Pour le Britannique Paul Darby, sociologue du sport, les projets professionnels entrepris en collaboration avec des clubs européens ou des investisseurs occidentaux sont des exemples de «l’exploitation néocoloniale».
D’après lui, seuls comptent à leurs yeux «l’extraction, l’affinage et l’exportation de matière première, en l’occurrence des footballeurs.»
Aujourd’hui, Jean-Marc Guillou possède en Afrique des écoles de football au Mali, au Ghana, à Madagascar, en Egypte et en Algérie.

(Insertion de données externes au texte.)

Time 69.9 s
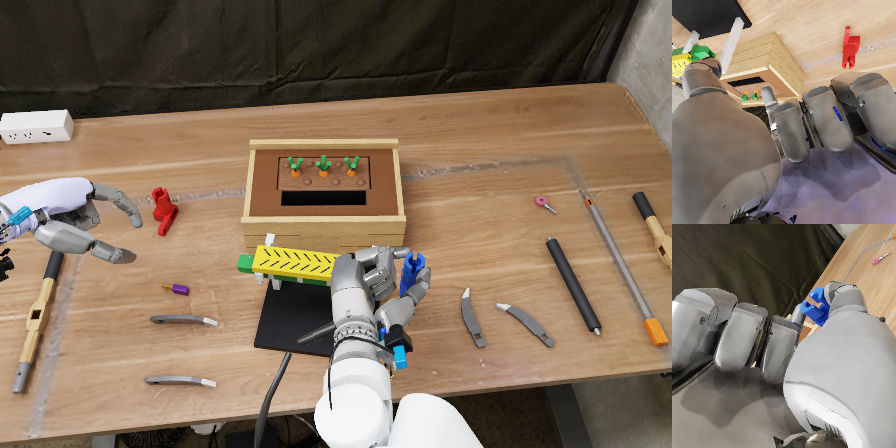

Il a déjà exporté 140 joueurs africains en Europe. Didier Zokora (FC Séville), Kolo Touré (Manchester City), Emmanuel Eboué (Arsenal), Arthur Boka (VFB Stuttgart) et Yaya Touré (FC Barcelone) sont sortis de ses écoles.
Au total, 13 de ses anciens élèves participent à la Coupe du monde en Afrique du Sud.
Jean-Marc Guillou a également ouvert une école en Thaïlande, près de Chon Buri, au sud de Bangkok. Celle-ci est parrainée par le club d’Arsenal (l’écusson du club londonien figure d’ailleurs sur le portail de l’entrée).
«En 2015, une grande partie de l’équipe nationale de Thaïlande aura été formée dans notre académie», assure Robert Procureur, l’un des partenaires du projet.
Pour la plupart, le désir d’une vie meilleure sous un maillot professionnel ne sera jamais exaucé.